In this project we have looked at the developmental gene Sine Oculis Homeobox Homolog 1 (Six1). Six1 is a transcription factor that is only normally expressed in utero and is essential for normal lung development and has also been shown to be aberrantly expressed in lung and breast cancer. We have preliminary data that demonstrate increased Six1 expression in the AECII of IPF patients with the hypothesis that increased Six1 expression levels in AECII modulates Shh expression to promote aberrant repair processes that contribute to lung fibrosis.

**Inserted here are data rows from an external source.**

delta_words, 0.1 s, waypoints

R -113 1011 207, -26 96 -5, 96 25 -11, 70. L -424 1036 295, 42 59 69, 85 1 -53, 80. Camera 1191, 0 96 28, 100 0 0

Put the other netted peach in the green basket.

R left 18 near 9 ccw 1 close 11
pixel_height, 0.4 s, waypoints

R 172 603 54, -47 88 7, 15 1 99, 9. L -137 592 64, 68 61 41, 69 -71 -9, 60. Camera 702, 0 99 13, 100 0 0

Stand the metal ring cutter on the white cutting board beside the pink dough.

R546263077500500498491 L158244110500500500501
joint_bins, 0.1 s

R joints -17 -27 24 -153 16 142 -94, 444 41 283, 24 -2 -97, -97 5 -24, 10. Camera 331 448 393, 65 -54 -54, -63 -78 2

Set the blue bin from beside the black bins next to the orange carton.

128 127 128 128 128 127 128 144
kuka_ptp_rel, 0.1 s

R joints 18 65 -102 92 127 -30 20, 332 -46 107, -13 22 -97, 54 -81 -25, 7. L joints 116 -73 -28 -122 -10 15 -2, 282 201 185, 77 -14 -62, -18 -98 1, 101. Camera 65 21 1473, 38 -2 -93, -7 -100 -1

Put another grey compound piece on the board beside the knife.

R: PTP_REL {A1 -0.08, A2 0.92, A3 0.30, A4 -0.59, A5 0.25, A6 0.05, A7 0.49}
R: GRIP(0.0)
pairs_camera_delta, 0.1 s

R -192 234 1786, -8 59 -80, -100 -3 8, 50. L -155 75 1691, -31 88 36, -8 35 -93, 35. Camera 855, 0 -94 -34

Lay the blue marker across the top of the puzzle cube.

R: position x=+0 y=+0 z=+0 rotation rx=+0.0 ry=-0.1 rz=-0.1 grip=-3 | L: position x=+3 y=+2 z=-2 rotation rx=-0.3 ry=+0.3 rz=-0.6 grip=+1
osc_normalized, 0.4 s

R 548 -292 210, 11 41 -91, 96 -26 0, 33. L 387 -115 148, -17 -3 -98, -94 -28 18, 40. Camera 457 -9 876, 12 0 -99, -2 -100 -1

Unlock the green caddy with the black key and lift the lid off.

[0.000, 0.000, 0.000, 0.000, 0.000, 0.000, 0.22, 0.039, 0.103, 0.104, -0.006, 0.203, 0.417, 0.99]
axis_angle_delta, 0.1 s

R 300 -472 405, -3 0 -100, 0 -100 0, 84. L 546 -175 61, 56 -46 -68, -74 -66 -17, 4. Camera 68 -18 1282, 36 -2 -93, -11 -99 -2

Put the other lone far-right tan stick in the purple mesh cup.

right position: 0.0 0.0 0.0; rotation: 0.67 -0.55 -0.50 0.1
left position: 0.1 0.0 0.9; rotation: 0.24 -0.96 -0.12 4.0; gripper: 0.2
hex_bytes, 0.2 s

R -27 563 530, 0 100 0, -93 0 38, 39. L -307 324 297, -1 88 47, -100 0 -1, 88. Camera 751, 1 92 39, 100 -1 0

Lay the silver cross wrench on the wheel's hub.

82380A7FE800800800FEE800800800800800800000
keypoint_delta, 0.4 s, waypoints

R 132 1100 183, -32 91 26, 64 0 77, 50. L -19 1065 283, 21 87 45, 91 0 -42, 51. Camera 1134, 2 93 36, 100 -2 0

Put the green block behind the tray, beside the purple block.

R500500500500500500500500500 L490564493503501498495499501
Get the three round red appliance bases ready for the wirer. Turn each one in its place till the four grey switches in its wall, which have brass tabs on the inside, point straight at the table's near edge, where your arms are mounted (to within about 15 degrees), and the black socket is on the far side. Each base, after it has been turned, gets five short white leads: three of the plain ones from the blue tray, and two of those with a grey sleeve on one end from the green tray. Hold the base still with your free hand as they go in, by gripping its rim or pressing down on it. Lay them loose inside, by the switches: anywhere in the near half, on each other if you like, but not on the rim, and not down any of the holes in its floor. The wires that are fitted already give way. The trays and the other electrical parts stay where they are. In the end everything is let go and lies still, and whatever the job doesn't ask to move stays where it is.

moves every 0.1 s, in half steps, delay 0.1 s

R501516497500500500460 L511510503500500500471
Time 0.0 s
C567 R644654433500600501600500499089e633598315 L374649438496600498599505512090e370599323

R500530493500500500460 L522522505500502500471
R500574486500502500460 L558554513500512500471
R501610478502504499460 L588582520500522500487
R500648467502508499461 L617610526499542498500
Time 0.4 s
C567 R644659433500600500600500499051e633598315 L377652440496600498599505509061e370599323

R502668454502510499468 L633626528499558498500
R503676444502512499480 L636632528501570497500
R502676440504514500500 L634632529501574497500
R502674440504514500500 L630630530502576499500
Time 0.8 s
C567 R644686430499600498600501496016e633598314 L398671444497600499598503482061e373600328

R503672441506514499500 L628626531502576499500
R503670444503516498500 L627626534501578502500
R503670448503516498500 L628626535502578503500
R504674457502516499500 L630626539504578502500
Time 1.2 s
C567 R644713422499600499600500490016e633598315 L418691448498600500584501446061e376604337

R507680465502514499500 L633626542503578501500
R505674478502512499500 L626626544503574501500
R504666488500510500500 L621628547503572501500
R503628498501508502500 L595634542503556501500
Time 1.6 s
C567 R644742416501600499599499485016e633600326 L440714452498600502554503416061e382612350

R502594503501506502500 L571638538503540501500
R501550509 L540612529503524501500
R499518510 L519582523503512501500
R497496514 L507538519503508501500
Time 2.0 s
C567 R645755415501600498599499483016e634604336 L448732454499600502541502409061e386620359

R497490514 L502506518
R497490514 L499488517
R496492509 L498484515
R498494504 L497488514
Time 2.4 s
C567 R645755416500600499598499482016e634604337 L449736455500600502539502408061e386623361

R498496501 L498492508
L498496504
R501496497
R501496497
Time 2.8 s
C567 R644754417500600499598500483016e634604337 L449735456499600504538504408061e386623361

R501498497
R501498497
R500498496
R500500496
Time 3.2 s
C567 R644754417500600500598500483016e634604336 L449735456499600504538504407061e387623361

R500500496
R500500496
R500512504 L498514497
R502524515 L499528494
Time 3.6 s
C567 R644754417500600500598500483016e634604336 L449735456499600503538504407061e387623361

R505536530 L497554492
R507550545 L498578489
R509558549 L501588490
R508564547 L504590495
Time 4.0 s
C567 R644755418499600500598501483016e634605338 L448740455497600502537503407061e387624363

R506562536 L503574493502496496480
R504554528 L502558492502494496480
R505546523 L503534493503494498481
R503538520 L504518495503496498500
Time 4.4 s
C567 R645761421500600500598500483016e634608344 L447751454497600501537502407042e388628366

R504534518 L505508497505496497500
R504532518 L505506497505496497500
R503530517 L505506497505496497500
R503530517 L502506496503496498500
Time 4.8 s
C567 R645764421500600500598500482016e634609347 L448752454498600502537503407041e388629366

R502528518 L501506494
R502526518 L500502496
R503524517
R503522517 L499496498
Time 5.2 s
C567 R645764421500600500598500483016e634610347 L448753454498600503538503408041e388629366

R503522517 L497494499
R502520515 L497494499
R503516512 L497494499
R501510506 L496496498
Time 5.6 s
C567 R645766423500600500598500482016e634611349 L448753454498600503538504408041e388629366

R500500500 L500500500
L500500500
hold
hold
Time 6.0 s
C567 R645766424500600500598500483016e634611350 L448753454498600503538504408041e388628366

In order to study the role of Six1 in the epithelium, we utilized transgenic mice lacking Six1 in surfactant protein C (SPC) Cre expressing cells that target type II lung epithelial cells; termed Six1f/f SPC Cre. These mice were exposed to a chronic model of fibrosis using bleomycin (BLM) 0.035 U/g, intraperitoneal (IP) injections twice weekly for 4 weeks or PBS (control). Flash frozen and paraffin-embedded (FFPE) lung tissue was collected after surgery. Immunohistochemistry and histological analysis were performed to evaluate and identify markers of fibrosis. In vivo lung mechanics studies were performed using the forced oscillation technique using the Flexivent. Using human explant tissue from IPF patients, along with COPD patients and healthy controls, RT-qPCR and Western blots were performed to evaluate the expression profiles of Six1 in human disease.
We demonstrate a significant reduction in fibrosis in Six1f/f SPC Cre mice when compared to the control SPC Cre mice. These are consistent with improved in vivo lung function measured using the Flexivent, including increased static compliance and lowered tissue resistance in the Six1f/f SPC Cre mice compared to SPC Cre controls. We demonstrate a reduction in fibrosis and improved lung function in the Six1f/f SPC Cre mice when treated with delayed tamoxifen on day 15 after fibrosis has been established. The human IPF samples showed an increase in Six1 protein expression and transcript levels compared to both COPD and control samples.
These observations suggest that the developmental gene Six1 could play a novel role in the pathogenesis of pulmonary fibrosis and could provide a unique drug target for future development.